An optional textEngine?: TextEngine field is added to SatoriOptions, allowing ICU4X to be injected as a plugin. Users who do not pass textEngine see no behavior change whatsoever.

import { init, createTextEngine } from 'icu4satori'
import satori from 'satori'

await init(wasmInput)
const textEngine = createTextEngine(new Uint8Array(dataBlob))

const svg = await satori(<div>สวัสดีชาวโลก</div>, {
  width: 600,
  height: 400,
  fonts: [...],
  textEngine, // opt in to ICU4X; omit to fall back to existing behavior
})

The ICU4X WASM binary (~96 KB) and Unicode data blob (~348 KB) are distributed as separate subpath exports within the icu4satori package and loaded on demand at runtime.

Work Breakdown

🚧 Phase 1: Line Breaking Replacement (Work In Progress)
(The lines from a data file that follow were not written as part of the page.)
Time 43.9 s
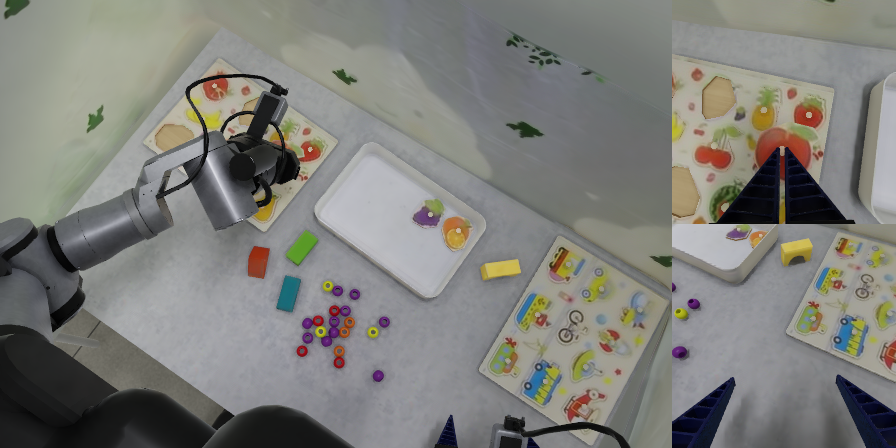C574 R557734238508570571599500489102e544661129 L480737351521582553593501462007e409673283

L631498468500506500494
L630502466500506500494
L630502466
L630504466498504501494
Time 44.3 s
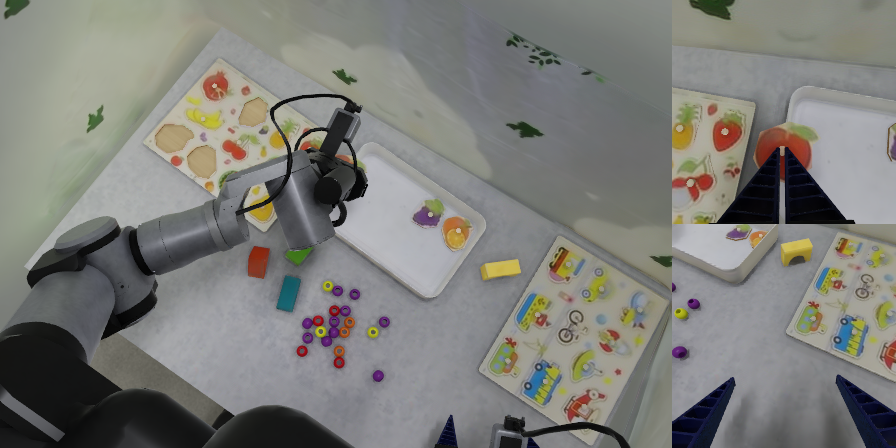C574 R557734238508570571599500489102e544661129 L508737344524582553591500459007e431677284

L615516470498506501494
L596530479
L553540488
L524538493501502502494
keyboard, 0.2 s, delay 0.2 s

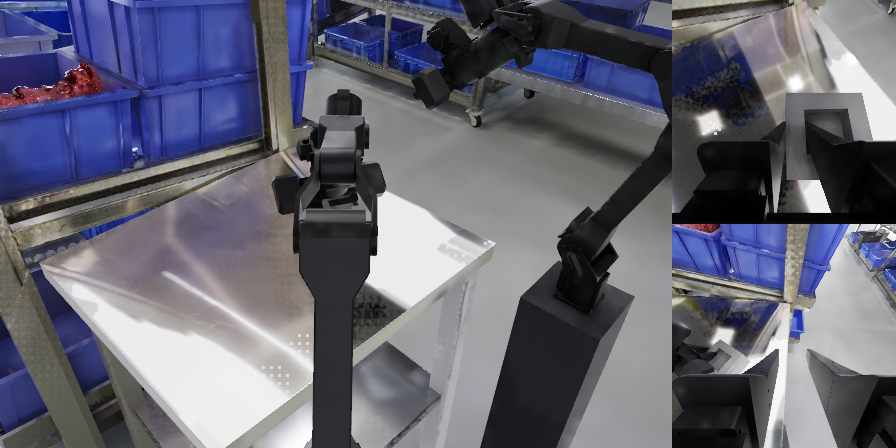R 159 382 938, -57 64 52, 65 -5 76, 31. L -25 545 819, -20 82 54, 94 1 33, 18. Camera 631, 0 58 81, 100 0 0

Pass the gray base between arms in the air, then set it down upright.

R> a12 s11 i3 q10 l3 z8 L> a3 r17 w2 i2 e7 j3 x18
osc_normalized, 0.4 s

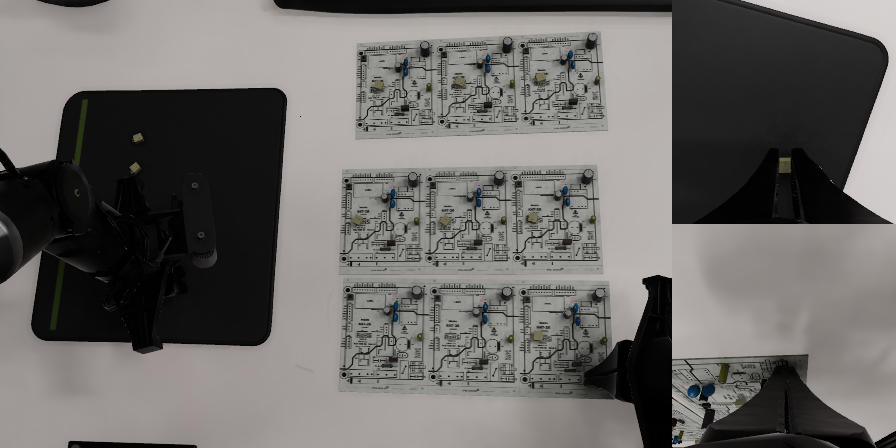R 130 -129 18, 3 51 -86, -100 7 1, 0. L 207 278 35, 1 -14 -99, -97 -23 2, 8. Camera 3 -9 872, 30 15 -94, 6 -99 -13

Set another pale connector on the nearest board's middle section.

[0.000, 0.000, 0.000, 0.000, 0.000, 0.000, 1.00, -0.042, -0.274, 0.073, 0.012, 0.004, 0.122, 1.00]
A draft implementation is ready — see #744

Problem: [email protected] is frozen at Unicode 13 and does not support:

  • Emoji ZWJ sequences (e.g. 👨‍👩‍👧 cannot break correctly at line end)
  • Word-level line breaking for Thai, Burmese, and Khmer (SA-class characters degrade to character-level breaking)
  • Correct behavior of CSS line-break: strict/loose for CJK text

Proposed solution: Introduce the icu4satori package wrapping ICU4X LineSegmenter (UAX#14 v15.1+). Add an optional textEngine?: TextEngine field to SatoriOptions and route splitByBreakOpportunities() through textEngine.getLineBreaks() when provided.

Planned deliverables:

  • icu4satori package: init() + createTextEngine() + TextEngine interface definition
  • satori: end-to-end threading of the textEngine? option (SatoriOptionssplitByBreakOpportunities())
  • ICU4X CodePointMapData8<LineBreak> for mandatory break detection (UAX#14 LB4/LB5)
  • Support for CSS line-break (Loose/Normal/Strict/Anywhere) and word-break (Normal/BreakAll/KeepAll)
  • New tests covering Thai LSTM line breaking, CJK keep-all, and forced line breaks

Roadmap (Blueprint)

The following phases are directional proposals. Implementation details, sequencing, and scope are open for discussion — feedback and suggestions from anyone in the community are welcome.

Phase 2: Word & Grapheme Segmentation Replacement

Problem: The segment() function relies on Intl.Segmenter, which has the following issues:

  • Incomplete or inconsistent Intl.Segmenter support in Cloudflare Workers, Deno Deploy, Bun, and other Edge Runtimes
  • Thai word boundary results differ across engines, affecting text-overflow: ellipsis truncation positions
  • capitalize text-transform depends on the accuracy of grapheme segmentation

Proposed solution:

  • textEngine.segmentWords?(text, locale) → ICU4X WordSegmenter (UAX#29, LSTM model)
  • textEngine.segmentGraphemes?(text) → ICU4X GraphemeClusterSegmenter (UAX#29)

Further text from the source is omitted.